Young as You | M E Kopp

‘That’s not you’, the young boy jabs the photo. He hovers over the old man, who sits in a plastic lawn chair, and breathes hot youth down the man’s sagging neck. The boy is six or seven, or maybe even five or eight, but it really doesn’t matter to the old man; he’s never been good at telling time.

‘Sure it is, Cowboy. That’s me.’ The old man says.

‘That don’t look anything like you.’ The boy’s right, really. But the old man can’t see anyone but himself staring back in sepia. ‘You were never young as me,’ Cowboy croons.

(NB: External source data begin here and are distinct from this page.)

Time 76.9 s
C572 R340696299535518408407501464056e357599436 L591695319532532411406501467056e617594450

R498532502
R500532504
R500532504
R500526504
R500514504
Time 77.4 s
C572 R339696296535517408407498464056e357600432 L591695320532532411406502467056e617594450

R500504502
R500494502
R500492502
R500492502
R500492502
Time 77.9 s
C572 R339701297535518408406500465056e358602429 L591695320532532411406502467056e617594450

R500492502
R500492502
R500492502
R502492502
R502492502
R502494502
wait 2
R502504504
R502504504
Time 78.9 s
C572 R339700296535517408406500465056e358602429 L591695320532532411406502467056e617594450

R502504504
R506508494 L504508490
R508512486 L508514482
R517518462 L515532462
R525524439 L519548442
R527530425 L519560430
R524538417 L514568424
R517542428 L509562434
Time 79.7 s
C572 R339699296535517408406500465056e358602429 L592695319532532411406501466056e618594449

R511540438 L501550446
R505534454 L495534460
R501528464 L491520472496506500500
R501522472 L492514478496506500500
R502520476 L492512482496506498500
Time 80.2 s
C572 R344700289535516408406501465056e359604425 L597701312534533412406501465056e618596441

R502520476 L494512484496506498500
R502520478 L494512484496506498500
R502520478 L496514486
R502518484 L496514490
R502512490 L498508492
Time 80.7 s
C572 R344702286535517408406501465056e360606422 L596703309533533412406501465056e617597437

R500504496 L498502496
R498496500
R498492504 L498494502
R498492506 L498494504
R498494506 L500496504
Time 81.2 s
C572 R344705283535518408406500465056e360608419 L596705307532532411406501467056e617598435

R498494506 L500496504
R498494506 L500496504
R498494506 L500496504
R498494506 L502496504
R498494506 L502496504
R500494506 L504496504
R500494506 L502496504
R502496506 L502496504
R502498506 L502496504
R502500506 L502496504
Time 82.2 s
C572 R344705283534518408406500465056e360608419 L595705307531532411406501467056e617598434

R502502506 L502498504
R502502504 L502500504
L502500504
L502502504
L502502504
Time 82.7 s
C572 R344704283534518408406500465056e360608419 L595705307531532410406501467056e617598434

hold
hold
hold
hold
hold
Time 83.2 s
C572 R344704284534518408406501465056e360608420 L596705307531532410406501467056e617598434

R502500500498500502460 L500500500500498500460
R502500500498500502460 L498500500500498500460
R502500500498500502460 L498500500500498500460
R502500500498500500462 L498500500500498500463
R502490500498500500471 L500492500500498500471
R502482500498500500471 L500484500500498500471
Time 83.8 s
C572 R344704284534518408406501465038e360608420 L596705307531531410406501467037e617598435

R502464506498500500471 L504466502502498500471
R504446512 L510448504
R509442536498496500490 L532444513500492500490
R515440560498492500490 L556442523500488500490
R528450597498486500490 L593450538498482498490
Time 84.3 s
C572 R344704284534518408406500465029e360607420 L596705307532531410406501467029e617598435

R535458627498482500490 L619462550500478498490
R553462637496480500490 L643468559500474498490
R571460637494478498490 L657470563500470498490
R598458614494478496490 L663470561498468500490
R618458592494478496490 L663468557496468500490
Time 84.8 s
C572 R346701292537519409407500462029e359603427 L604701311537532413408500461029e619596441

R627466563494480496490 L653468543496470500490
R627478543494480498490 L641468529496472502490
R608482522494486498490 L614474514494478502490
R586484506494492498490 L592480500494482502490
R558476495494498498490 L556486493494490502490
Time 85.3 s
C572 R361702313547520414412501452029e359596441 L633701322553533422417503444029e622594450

He’s the only one hanging out at Grumps’ place. All summer, neighborhood kids come and go throughout the sweltering afternoons: they stretch out on the shady front porch, slurp on Grumps’ freezer-burned Popsicles, and dig through junk in his garage. Grumps tells tales to all the neighborhood kids, but they never begin with when I was your age. Not like the stories over-rouged old women and flabby old men told while sunning their skinny white legs outside Trinity Nursing home. Nope. When Grumps told stories about the great flood of ‘67, how the Mississippi swelled into the kitchen and he swam around to make a jelly sandwich, or about the bullet Uncle William took during a Jesse James shootout, or even about his pinky sliced clean off by a hockey stick during the Olympics trial, the kids all just assumed he’d always been old.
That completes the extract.